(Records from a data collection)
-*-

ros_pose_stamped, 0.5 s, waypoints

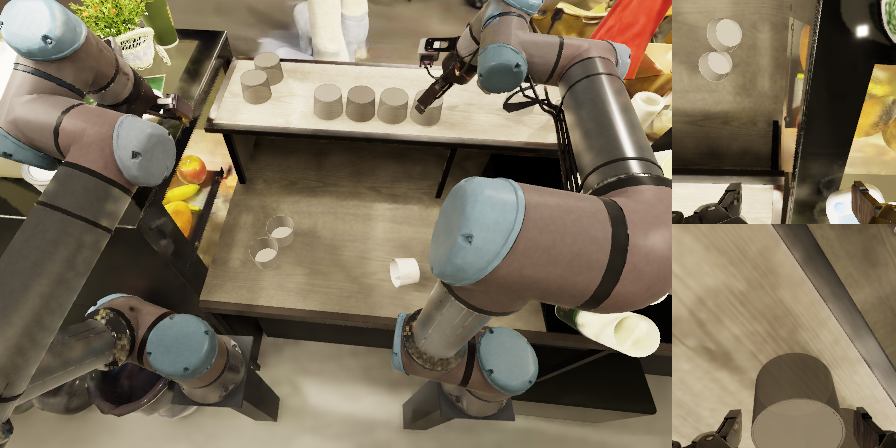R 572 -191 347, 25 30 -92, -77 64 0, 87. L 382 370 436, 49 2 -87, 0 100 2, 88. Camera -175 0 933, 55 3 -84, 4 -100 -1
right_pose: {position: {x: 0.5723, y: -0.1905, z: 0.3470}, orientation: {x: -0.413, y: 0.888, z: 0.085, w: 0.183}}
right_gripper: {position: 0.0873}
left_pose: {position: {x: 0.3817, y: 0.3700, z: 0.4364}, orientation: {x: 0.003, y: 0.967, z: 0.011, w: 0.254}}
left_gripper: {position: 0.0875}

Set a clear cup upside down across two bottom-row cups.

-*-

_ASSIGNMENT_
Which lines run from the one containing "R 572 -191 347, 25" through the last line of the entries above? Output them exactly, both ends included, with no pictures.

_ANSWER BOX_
R 572 -191 347, 25 30 -92, -77 64 0, 87. L 382 370 436, 49 2 -87, 0 100 2, 88. Camera -175 0 933, 55 3 -84, 4 -100 -1
right_pose: {position: {x: 0.5723, y: -0.1905, z: 0.3470}, orientation: {x: -0.413, y: 0.888, z: 0.085, w: 0.183}}
right_gripper: {position: 0.0873}
left_pose: {position: {x: 0.3817, y: 0.3700, z: 0.4364}, orientation: {x: 0.003, y: 0.967, z: 0.011, w: 0.254}}
left_gripper: {position: 0.0875}

Set a clear cup upside down across two bottom-row cups.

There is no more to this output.